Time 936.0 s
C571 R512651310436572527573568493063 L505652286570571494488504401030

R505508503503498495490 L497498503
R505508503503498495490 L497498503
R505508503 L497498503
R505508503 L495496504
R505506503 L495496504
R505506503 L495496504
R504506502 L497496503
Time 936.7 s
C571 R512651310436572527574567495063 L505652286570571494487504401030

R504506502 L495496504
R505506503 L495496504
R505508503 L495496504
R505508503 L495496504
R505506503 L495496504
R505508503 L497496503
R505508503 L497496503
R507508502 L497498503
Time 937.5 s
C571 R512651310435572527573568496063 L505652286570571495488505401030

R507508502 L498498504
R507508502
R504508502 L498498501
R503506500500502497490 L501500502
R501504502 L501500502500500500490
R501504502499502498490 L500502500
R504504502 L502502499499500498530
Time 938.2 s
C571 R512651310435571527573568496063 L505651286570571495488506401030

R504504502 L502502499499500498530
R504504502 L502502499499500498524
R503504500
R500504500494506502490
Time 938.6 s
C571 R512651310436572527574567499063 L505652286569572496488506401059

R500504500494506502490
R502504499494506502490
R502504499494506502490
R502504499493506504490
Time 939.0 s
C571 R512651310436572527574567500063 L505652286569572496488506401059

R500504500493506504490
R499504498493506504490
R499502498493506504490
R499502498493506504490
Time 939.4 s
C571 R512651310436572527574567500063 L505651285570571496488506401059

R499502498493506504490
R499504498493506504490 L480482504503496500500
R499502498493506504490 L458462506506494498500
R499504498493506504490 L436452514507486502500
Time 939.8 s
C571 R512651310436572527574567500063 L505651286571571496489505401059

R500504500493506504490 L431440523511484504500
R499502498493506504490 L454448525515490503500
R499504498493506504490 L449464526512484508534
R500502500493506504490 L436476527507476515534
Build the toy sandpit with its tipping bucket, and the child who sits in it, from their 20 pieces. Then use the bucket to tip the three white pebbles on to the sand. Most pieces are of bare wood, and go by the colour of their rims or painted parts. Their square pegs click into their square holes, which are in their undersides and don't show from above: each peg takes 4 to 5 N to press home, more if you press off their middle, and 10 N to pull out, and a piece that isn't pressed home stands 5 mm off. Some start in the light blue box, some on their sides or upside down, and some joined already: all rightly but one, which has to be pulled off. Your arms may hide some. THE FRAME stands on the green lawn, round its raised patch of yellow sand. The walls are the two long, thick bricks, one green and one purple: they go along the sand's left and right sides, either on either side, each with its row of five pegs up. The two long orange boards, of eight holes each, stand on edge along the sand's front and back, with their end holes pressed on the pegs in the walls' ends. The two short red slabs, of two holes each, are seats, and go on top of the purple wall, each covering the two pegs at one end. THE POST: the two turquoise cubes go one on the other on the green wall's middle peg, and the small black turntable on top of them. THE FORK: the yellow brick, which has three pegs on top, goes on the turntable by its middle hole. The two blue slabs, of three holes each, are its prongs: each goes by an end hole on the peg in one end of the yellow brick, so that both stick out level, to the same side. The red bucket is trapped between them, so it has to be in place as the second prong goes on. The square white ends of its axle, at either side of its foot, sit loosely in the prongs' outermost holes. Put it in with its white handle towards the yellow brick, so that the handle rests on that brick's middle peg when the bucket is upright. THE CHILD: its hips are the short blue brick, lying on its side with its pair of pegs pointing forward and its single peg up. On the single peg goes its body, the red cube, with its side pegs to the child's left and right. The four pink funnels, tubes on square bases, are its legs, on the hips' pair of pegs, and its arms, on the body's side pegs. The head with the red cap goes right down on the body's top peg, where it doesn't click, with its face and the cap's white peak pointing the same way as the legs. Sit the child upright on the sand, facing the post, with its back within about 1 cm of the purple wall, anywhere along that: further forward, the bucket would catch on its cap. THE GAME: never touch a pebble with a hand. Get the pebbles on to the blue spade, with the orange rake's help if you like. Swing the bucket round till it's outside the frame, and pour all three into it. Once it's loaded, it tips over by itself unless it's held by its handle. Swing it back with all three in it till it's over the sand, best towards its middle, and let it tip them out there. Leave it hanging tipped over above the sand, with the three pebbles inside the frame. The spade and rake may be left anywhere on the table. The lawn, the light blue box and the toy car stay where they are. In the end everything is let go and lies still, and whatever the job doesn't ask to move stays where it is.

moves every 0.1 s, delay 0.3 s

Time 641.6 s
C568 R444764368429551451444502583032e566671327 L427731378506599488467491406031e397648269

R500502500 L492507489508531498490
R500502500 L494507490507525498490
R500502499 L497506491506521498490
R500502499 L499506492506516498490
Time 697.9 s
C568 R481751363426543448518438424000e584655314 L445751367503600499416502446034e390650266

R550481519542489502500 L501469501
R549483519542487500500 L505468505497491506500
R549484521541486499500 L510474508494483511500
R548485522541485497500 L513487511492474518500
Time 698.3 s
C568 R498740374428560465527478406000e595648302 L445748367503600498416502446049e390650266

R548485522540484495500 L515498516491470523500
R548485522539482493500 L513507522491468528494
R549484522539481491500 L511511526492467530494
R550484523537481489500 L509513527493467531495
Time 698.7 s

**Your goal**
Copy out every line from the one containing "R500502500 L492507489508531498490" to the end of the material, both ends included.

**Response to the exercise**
R500502500 L492507489508531498490
R500502500 L494507490507525498490
R500502499 L497506491506521498490
R500502499 L499506492506516498490
Time 697.9 s
C568 R481751363426543448518438424000e584655314 L445751367503600499416502446034e390650266

R550481519542489502500 L501469501
R549483519542487500500 L505468505497491506500
R549484521541486499500 L510474508494483511500
R548485522541485497500 L513487511492474518500
Time 698.3 s
C568 R498740374428560465527478406000e595648302 L445748367503600498416502446049e390650266

R548485522540484495500 L515498516491470523500
R548485522539482493500 L513507522491468528494
R549484522539481491500 L511511526492467530494
R550484523537481489500 L509513527493467531495
Time 698.7 s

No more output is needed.